Matthew Kneale

Matthew Kneale (born 24 November 1960) is a British writer, best known for his 2000 novel English Passengers.

Life

Kneale was born in London, the son of screenwriter Nigel Kneale,[1] and the children's writer Judith Kerr. He was brought up in Barnes, went to school at Latymer Upper School in West London, and then studied modern history at Magdalen College, Oxford. Growing up, he was always fascinated by other cultures, past and present, and as a student he travelled in Europe, South America, Central America and the Indian subcontinent. After graduating he knew he wanted to write but had little idea how to set about such a thing. He took a plane to Tokyo where he found work teaching English and began writing a diary and short stories. Later, on returning to England, his experience in Japan inspired, very loosely, his first novel, 'Whore Banquets'.

During the next few years Matthew lived mostly in London, travelled whenever he was able, spent a year in Rome, and wrote his second novel, 'Inside Rose's Kingdom'. In 1990 he moved to Oxford, where he wrote two historical novels, 'Sweet Thames' and 'English Passengers'. He also developed a fascination with languages, trying his hand at learning Spanish, Romanian, Albanian and Amharic (Ethiopian). In 2000 he married Shannon Russell and they moved country to spend time in Italy and also Shannon's homeland of Canada. He now lives in Rome, Italy, with his wife Shannon and their two children.[2]

Work

Matthew Kneale's first novel, 'Whore Banquets' (Victor Gollancz 1987) tells the story of an Englishman whose affair with a Tokyo woman brings him into the realm of Japanese organized crime. It won a Somerset-Maugham Award and was later republished as 'Mr Foreigner'. It has been translated into five languages.

'Inside Rose's Kingdom' (Victor Gollancz 1989) follows a young innocent who moves from the countryside to London where he becomes caught up with a group of controlling, emotionally grasping people.

'Sweet Thames', (Sinclair Stevenson 1992) is set in London in 1849 and told the story the trials of an enlightened drainage engineer whose wife vanishes during a cholera epidemic. It won the 1993 John Llewellyn Rhys Award.

'English Passengers' (Penguin, 2000) casts a glance over the British Empire. It tells the story of a religious-scientific expedition that seeks to find the Garden of Eden in Tasmania, a land whose aboriginal culture had been experiencing brutal destruction at the hands of British settlers and convicts. The novel is told by more than twenty voices. It won the 2000 Whitbread Book of the Year Award, as well as being a finalist for the Booker Prize, and also for the Australian Miles Franklin Award, for which Kneale was the first non-Australian author to be nominated.

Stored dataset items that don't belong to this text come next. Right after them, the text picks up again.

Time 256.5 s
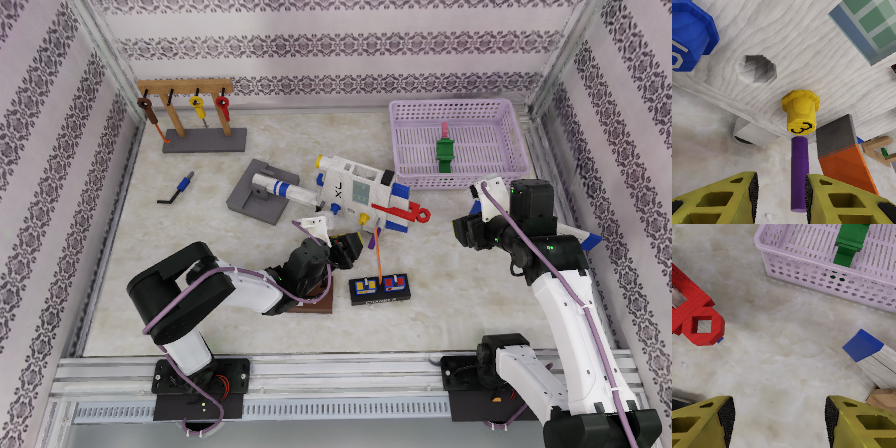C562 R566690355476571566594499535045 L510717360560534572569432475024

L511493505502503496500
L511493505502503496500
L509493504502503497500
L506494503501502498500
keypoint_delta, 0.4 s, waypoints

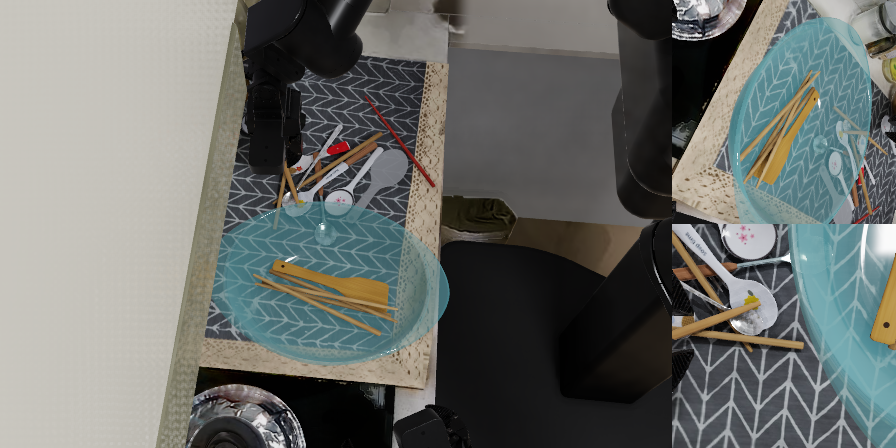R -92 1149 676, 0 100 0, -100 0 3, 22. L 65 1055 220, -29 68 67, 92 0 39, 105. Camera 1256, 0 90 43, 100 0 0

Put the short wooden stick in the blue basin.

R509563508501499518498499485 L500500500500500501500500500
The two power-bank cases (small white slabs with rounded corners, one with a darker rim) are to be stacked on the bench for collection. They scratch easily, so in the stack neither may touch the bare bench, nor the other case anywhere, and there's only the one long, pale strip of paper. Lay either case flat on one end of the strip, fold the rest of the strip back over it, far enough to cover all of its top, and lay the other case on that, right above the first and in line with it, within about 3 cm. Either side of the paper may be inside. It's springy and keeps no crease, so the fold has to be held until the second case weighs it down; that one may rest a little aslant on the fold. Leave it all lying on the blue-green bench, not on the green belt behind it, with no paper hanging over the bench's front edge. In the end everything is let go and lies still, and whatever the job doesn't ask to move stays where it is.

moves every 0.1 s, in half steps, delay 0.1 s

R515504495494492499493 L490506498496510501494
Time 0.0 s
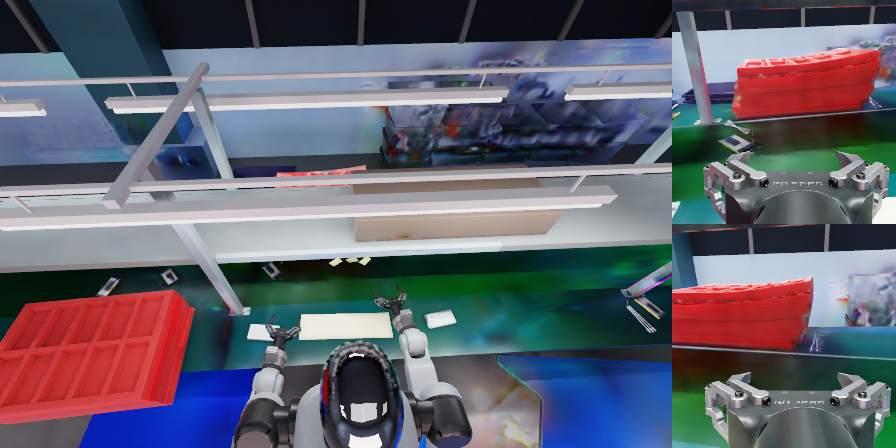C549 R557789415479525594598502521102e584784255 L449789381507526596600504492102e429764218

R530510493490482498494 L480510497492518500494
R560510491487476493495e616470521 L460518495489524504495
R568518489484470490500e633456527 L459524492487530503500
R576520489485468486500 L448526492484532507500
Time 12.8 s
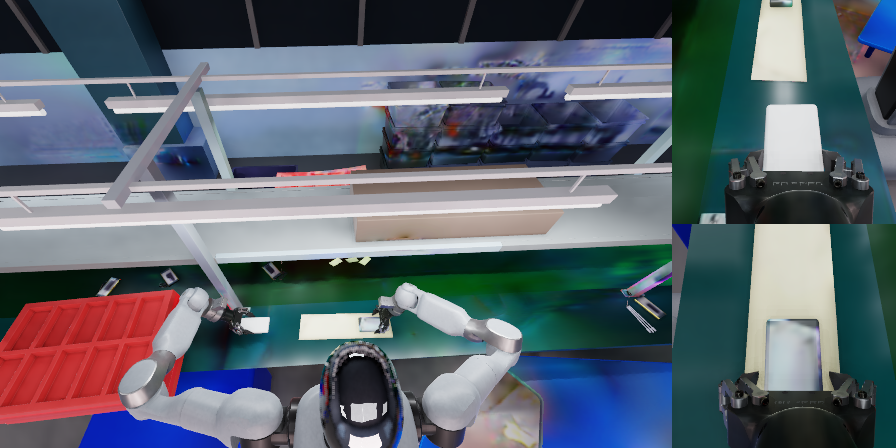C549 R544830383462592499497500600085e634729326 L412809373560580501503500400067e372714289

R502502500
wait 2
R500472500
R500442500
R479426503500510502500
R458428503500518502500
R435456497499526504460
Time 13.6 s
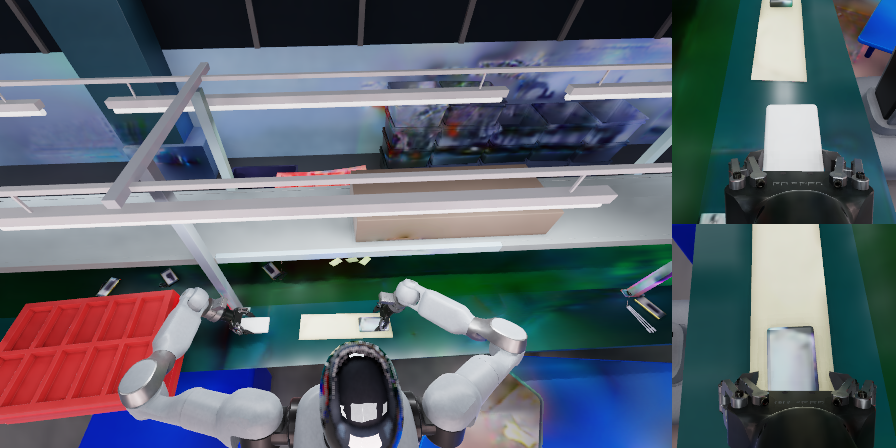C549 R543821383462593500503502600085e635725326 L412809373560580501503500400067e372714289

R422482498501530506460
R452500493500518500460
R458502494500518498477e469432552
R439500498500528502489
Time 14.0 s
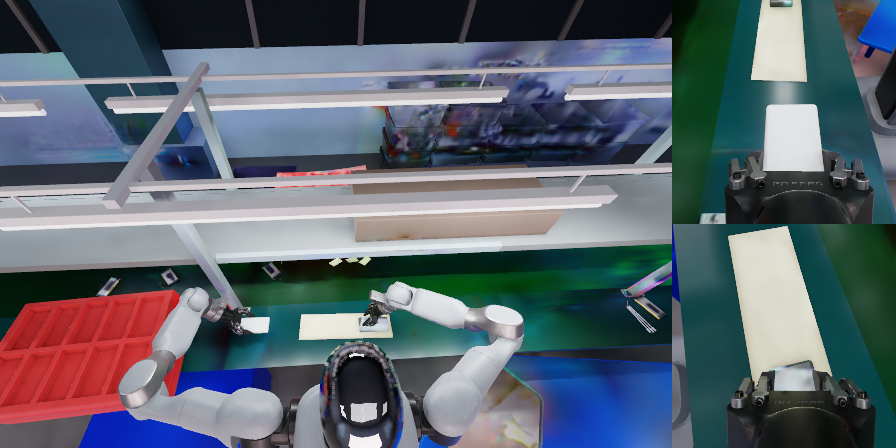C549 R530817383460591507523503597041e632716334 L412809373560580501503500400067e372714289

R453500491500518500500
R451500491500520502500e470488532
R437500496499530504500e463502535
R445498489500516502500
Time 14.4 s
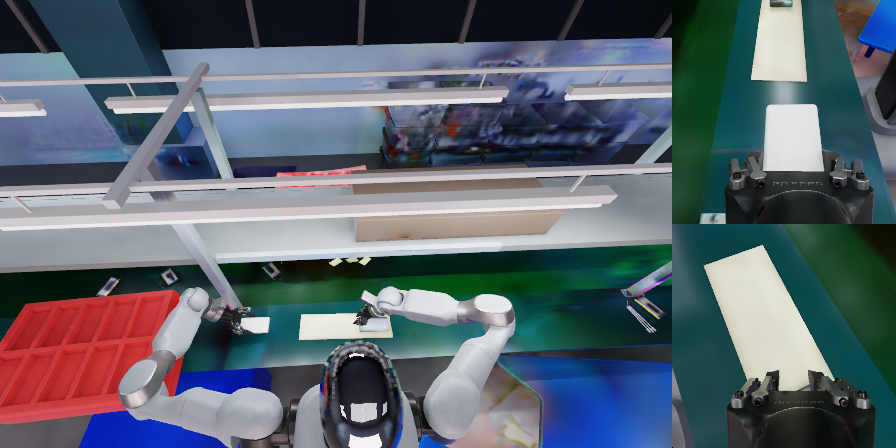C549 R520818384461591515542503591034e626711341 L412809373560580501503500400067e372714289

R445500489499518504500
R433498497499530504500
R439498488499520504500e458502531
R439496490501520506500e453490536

In translation the book won France's Relay Prix d'Evasion. The book has been translated into 14 languages. Interviewed in 2001, Kneale said that J. G. Farrell was a writer whom he particularly admired, as one who "wrote about the British Empire - and scathingly - back in the 1970s, when few in Britain wanted to think about the uglier parts of their country's past."[3]

'Small Crimes in an Age of Abundance' (Picador 2005) is a volume of twelve short stories set all across the world, from Colombia to London to Africa. These looked at the lives of diverse people as they struggled to survive, and to do the right thing, sometimes managing neither. The volume was translated into several languages. One of the stories, 'Powder' which tells the story of a failed lawyer whose life changes when he chances upon a stash of cocaine and a mobile phone, has become a French feature film, 'Une Pure Affaire'.

'When We Were Romans' (Picador 2007) is told from the point of view of a boy, Laurence, whose mother suddenly and unexpectedly decides that she and her children, and even Laurence’s hamster, must flee England to Rome, where she lived many years before. It has been translated into several languages.

'An Atheist's History of Belief' (Bodley Head 2013) is Kneale's first non-fiction book. It looks at the beliefs that people have devised to explain their world, from earliest prehistoric times right up to the present day, as understood by a fascinated non-believer. It is currently being translated into many languages, and is to be published in the US by Counterpoint in February 2014. It has been selected by The New Statesman as one of their recommended books.

Bibliography

Fiction
  • Whore Banquets, 1987
  • Inside Rose's Kingdom, 1989
  • Sweet Thames, 1992
  • English Passengers, 2000
  • Small Crimes in an Age of Abundance, 2005
  • Powder, 2006
  • When We Were Romans, 2007
Non-fiction
  • An Atheist's History of Belief, 2013

References

  1. Author interview in The Compulsive Reader, 18 March 2003. Retrieved 14 November 2013.
  2. Penguin publishers site. 14 November 2013.
  3. Interview by Sinéad Gleeson. Retrieved 14 November 2013.